При этом за последние два месяца Нина отдалилась и от Агнес. Она так и не нашла в себе сил рассказать Агнес о произошедшем в парке между ней и Йозефом. Из-за этого она дважды отказалась от встреч с подругой в баре, а потом Агнес и сама перестала её приглашать, и их общение свелось к редким полуформальным созвонам. Йозеф же, хоть и перестал приходить на репетиции Нины, своих планов, очевидно, не изменил: он предпринял пару попыток подкараулить Нину возле выхода из театра, а когда она грубо поставила его на место, он уже на следующее утро оставил для неё в репетиционной букетик лилий с запиской весьма скабрезного содержания.

Тогда Нина пообещала сама себе, что покажет записку Агнес.

Но и это обещание она так и не выполнила. Когда в тот вечер она раньше обычного вернулась домой, то застала Агнес в их с Иреной квартире. Агнес и Ирена о чём-то секретничали на кухне. Чтобы не смущать соседку, Нина сослалась на головную боль и скрылась в своей спальне, оставив дверь приоткрытой. Агнес говорила довольно громко, и с её слов Нина поняла, что Агнес и Йозеф помирились, снова ходят по вечерам на разные интересные мероприятия и даже вместе украшают детскую. Агнес определённо была счастлива.

Нина нервно мяла записку в руках, не зная, на что решиться: или дождаться, когда Агнес и Ирена распрощаются, догнать Агнес у лифта и показать ей записку – что наверняка разобьёт беременной подруге сердце – или продолжать делать вид, что ничего не происходит.

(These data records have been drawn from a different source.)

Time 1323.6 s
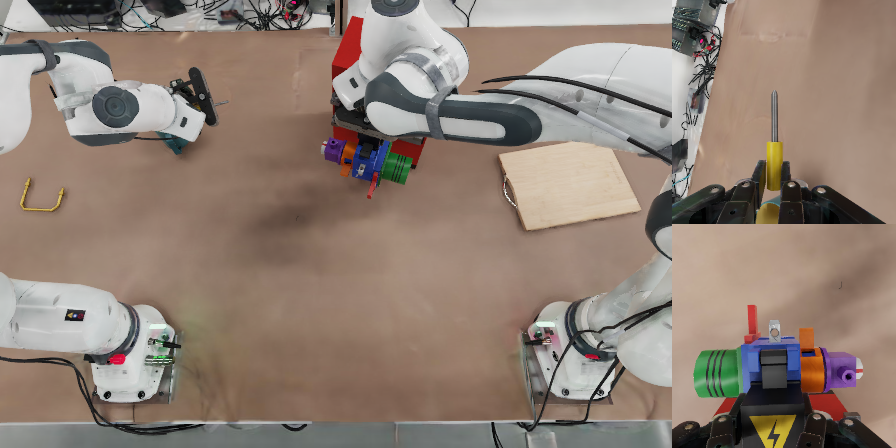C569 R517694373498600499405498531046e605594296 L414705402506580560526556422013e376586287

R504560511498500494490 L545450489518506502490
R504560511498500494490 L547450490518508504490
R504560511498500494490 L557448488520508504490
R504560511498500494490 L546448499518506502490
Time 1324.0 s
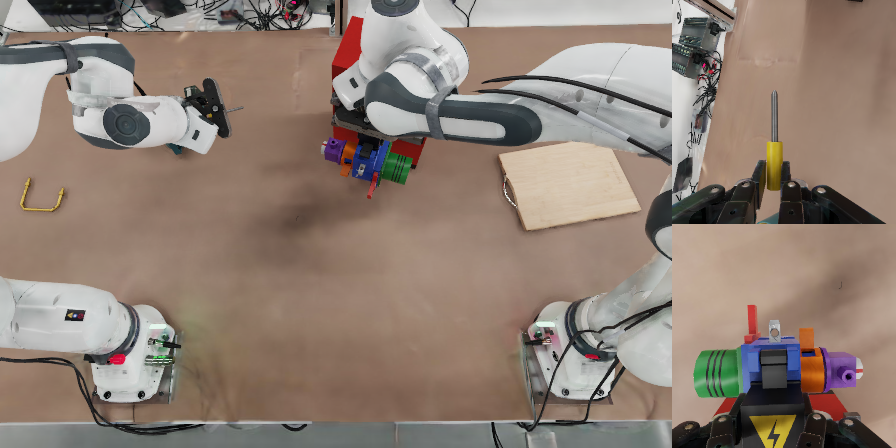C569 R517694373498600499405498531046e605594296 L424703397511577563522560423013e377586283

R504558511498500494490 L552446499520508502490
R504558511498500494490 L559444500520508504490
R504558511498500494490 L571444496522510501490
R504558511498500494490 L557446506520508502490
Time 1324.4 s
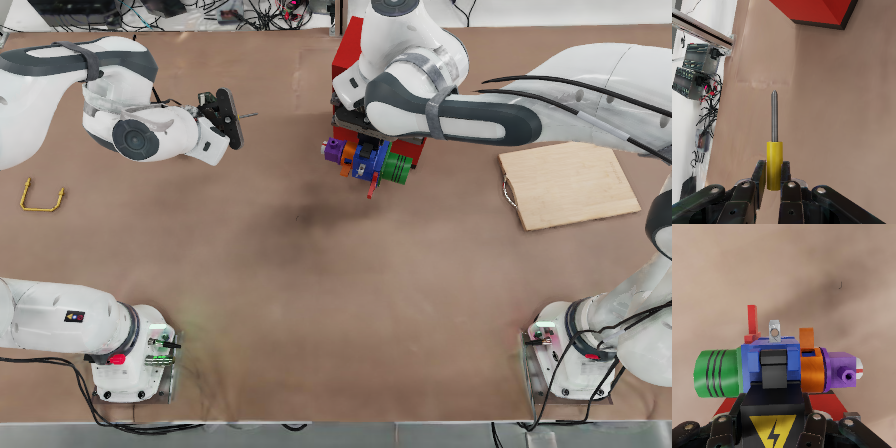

Вдруг у Йозефа это просто временное «помрачение», и с рождением ребёнка у них всё образуется? Имеет ли она право лишать Агнес даже шанса на семейное счастье? К тому же, что ей сказать, если Агнес спросит, почему Нина до сих пор молчала? И ещё, не захочет ли Йозеф отомстить Нине, если Агнес всё узнает? У него, звезды Театра Откровения, есть тысяча способов испортить ей жизнь. В конце концов, он может просто уговорить Парсли уволить её. А кроме Леонарда за неё некому вступиться.

В тот вечер Нина, ворочаясь в кровати, проклинала себя за малодушие и трусость, раз за разом порывалась выйти в коридор, но в конце концов Агнес ушла, а записка так и осталась в сумочке Нины.

*  *  *

Когда Нина вернулась в репетиционную и протянула Леонарду пакет с его спортивной формой, он замешкался, а потом робко протянул, не глядя ей в глаза:

– Да, отлично, спасибо! Только… Ну… Постарайся их сегодня вечером отстирать, ладно? – он почесал затылок и пошёл за ширму переодеваться. – Я что-нибудь придумаю, что сказать бабуле сегодня, но чем скорее она опять увидит меня в новых брюках, тем лучше.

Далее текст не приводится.